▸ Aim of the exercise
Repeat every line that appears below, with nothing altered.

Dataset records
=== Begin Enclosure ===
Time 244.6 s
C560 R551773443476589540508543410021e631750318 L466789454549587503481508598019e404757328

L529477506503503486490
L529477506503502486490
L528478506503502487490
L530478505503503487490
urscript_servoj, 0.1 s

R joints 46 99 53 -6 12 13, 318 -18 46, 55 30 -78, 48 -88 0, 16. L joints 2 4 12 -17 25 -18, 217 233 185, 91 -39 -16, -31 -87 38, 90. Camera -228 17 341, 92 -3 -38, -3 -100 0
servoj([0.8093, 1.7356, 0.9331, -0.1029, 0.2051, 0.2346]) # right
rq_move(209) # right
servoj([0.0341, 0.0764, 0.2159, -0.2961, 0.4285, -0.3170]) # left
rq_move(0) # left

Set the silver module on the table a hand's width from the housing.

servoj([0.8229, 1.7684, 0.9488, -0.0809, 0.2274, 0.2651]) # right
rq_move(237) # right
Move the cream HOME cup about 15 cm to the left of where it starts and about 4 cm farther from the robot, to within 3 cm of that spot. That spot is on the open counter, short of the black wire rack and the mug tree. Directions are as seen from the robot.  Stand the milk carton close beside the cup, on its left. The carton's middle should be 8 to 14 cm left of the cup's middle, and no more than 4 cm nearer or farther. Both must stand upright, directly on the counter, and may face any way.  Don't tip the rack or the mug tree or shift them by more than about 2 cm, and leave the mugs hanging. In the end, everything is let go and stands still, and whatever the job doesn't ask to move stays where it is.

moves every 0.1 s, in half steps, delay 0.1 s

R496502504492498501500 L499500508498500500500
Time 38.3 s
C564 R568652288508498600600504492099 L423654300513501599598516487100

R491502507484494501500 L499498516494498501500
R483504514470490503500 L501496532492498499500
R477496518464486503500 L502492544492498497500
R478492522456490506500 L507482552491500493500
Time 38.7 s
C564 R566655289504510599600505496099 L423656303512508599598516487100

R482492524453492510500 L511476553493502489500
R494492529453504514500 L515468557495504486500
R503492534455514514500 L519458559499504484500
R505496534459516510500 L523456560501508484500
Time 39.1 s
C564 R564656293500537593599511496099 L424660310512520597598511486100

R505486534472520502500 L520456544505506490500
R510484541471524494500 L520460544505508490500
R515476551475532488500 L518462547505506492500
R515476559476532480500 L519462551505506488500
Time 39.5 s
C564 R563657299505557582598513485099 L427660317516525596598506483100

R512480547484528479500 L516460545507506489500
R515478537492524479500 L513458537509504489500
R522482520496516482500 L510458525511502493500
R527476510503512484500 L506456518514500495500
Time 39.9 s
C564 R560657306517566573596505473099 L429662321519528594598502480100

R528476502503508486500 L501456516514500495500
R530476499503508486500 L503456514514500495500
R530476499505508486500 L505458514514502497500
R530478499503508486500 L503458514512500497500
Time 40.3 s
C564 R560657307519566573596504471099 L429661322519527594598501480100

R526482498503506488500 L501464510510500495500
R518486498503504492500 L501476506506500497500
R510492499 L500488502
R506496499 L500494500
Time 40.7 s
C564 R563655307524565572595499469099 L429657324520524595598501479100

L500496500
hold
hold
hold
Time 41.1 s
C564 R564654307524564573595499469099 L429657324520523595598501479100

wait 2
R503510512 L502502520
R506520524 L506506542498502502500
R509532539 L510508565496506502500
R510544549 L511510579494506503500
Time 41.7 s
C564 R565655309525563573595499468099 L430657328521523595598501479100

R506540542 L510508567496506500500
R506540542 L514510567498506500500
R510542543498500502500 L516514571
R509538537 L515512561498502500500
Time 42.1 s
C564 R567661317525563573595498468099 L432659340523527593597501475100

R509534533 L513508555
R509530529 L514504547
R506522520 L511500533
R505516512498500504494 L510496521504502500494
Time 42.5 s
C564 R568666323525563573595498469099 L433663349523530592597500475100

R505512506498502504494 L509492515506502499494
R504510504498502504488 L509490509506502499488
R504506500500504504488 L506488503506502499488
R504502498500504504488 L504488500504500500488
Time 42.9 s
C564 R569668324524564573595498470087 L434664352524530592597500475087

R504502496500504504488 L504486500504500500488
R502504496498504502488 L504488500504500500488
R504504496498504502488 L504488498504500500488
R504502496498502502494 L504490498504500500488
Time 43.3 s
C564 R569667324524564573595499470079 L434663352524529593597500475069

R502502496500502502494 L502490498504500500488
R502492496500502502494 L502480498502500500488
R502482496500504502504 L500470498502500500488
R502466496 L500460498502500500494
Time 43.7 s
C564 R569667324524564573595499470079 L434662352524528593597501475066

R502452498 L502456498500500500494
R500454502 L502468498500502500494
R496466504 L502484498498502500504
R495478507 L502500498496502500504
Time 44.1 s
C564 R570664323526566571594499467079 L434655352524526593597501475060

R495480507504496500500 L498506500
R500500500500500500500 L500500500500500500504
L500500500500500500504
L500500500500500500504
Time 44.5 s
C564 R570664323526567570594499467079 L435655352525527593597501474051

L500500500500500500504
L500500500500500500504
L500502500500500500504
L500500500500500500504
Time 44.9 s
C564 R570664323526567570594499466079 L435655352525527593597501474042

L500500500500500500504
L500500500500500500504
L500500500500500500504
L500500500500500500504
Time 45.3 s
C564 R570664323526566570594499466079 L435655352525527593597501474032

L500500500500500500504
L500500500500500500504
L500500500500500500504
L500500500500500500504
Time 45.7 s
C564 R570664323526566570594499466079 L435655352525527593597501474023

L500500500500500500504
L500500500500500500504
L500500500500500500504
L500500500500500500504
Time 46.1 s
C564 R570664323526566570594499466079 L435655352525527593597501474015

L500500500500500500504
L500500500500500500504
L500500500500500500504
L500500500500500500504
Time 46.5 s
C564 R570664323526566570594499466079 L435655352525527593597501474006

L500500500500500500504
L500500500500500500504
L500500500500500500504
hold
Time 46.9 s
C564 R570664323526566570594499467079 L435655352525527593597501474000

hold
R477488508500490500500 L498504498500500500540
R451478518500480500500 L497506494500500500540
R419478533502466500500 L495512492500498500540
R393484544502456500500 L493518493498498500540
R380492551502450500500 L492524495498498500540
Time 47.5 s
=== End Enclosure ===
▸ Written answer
Time 244.6 s
C560 R551773443476589540508543410021e631750318 L466789454549587503481508598019e404757328

L529477506503503486490
L529477506503502486490
L528478506503502487490
L530478505503503487490
urscript_servoj, 0.1 s

R joints 46 99 53 -6 12 13, 318 -18 46, 55 30 -78, 48 -88 0, 16. L joints 2 4 12 -17 25 -18, 217 233 185, 91 -39 -16, -31 -87 38, 90. Camera -228 17 341, 92 -3 -38, -3 -100 0
servoj([0.8093, 1.7356, 0.9331, -0.1029, 0.2051, 0.2346]) # right
rq_move(209) # right
servoj([0.0341, 0.0764, 0.2159, -0.2961, 0.4285, -0.3170]) # left
rq_move(0) # left

Set the silver module on the table a hand's width from the housing.

servoj([0.8229, 1.7684, 0.9488, -0.0809, 0.2274, 0.2651]) # right
rq_move(237) # right
Move the cream HOME cup about 15 cm to the left of where it starts and about 4 cm farther from the robot, to within 3 cm of that spot. That spot is on the open counter, short of the black wire rack and the mug tree. Directions are as seen from the robot.  Stand the milk carton close beside the cup, on its left. The carton's middle should be 8 to 14 cm left of the cup's middle, and no more than 4 cm nearer or farther. Both must stand upright, directly on the counter, and may face any way.  Don't tip the rack or the mug tree or shift them by more than about 2 cm, and leave the mugs hanging. In the end, everything is let go and stands still, and whatever the job doesn't ask to move stays where it is.

moves every 0.1 s, in half steps, delay 0.1 s

R496502504492498501500 L499500508498500500500
Time 38.3 s
C564 R568652288508498600600504492099 L423654300513501599598516487100

R491502507484494501500 L499498516494498501500
R483504514470490503500 L501496532492498499500
R477496518464486503500 L502492544492498497500
R478492522456490506500 L507482552491500493500
Time 38.7 s
C564 R566655289504510599600505496099 L423656303512508599598516487100

R482492524453492510500 L511476553493502489500
R494492529453504514500 L515468557495504486500
R503492534455514514500 L519458559499504484500
R505496534459516510500 L523456560501508484500
Time 39.1 s
C564 R564656293500537593599511496099 L424660310512520597598511486100

R505486534472520502500 L520456544505506490500
R510484541471524494500 L520460544505508490500
R515476551475532488500 L518462547505506492500
R515476559476532480500 L519462551505506488500
Time 39.5 s
C564 R563657299505557582598513485099 L427660317516525596598506483100

R512480547484528479500 L516460545507506489500
R515478537492524479500 L513458537509504489500
R522482520496516482500 L510458525511502493500
R527476510503512484500 L506456518514500495500
Time 39.9 s
C564 R560657306517566573596505473099 L429662321519528594598502480100

R528476502503508486500 L501456516514500495500
R530476499503508486500 L503456514514500495500
R530476499505508486500 L505458514514502497500
R530478499503508486500 L503458514512500497500
Time 40.3 s
C564 R560657307519566573596504471099 L429661322519527594598501480100

R526482498503506488500 L501464510510500495500
R518486498503504492500 L501476506506500497500
R510492499 L500488502
R506496499 L500494500
Time 40.7 s
C564 R563655307524565572595499469099 L429657324520524595598501479100

L500496500
hold
hold
hold
Time 41.1 s
C564 R564654307524564573595499469099 L429657324520523595598501479100

wait 2
R503510512 L502502520
R506520524 L506506542498502502500
R509532539 L510508565496506502500
R510544549 L511510579494506503500
Time 41.7 s
C564 R565655309525563573595499468099 L430657328521523595598501479100

R506540542 L510508567496506500500
R506540542 L514510567498506500500
R510542543498500502500 L516514571
R509538537 L515512561498502500500
Time 42.1 s
C564 R567661317525563573595498468099 L432659340523527593597501475100

R509534533 L513508555
R509530529 L514504547
R506522520 L511500533
R505516512498500504494 L510496521504502500494
Time 42.5 s
C564 R568666323525563573595498469099 L433663349523530592597500475100

R505512506498502504494 L509492515506502499494
R504510504498502504488 L509490509506502499488
R504506500500504504488 L506488503506502499488
R504502498500504504488 L504488500504500500488
Time 42.9 s
C564 R569668324524564573595498470087 L434664352524530592597500475087

R504502496500504504488 L504486500504500500488
R502504496498504502488 L504488500504500500488
R504504496498504502488 L504488498504500500488
R504502496498502502494 L504490498504500500488
Time 43.3 s
C564 R569667324524564573595499470079 L434663352524529593597500475069

R502502496500502502494 L502490498504500500488
R502492496500502502494 L502480498502500500488
R502482496500504502504 L500470498502500500488
R502466496 L500460498502500500494
Time 43.7 s
C564 R569667324524564573595499470079 L434662352524528593597501475066

R502452498 L502456498500500500494
R500454502 L502468498500502500494
R496466504 L502484498498502500504
R495478507 L502500498496502500504
Time 44.1 s
C564 R570664323526566571594499467079 L434655352524526593597501475060

R495480507504496500500 L498506500
R500500500500500500500 L500500500500500500504
L500500500500500500504
L500500500500500500504
Time 44.5 s
C564 R570664323526567570594499467079 L435655352525527593597501474051

L500500500500500500504
L500500500500500500504
L500502500500500500504
L500500500500500500504
Time 44.9 s
C564 R570664323526567570594499466079 L435655352525527593597501474042

L500500500500500500504
L500500500500500500504
L500500500500500500504
L500500500500500500504
Time 45.3 s
C564 R570664323526566570594499466079 L435655352525527593597501474032

L500500500500500500504
L500500500500500500504
L500500500500500500504
L500500500500500500504
Time 45.7 s
C564 R570664323526566570594499466079 L435655352525527593597501474023

L500500500500500500504
L500500500500500500504
L500500500500500500504
L500500500500500500504
Time 46.1 s
C564 R570664323526566570594499466079 L435655352525527593597501474015

L500500500500500500504
L500500500500500500504
L500500500500500500504
L500500500500500500504
Time 46.5 s
C564 R570664323526566570594499466079 L435655352525527593597501474006

L500500500500500500504
L500500500500500500504
L500500500500500500504
hold
Time 46.9 s
C564 R570664323526566570594499467079 L435655352525527593597501474000

hold
R477488508500490500500 L498504498500500500540
R451478518500480500500 L497506494500500500540
R419478533502466500500 L495512492500498500540
R393484544502456500500 L493518493498498500540
R380492551502450500500 L492524495498498500540
Time 47.5 s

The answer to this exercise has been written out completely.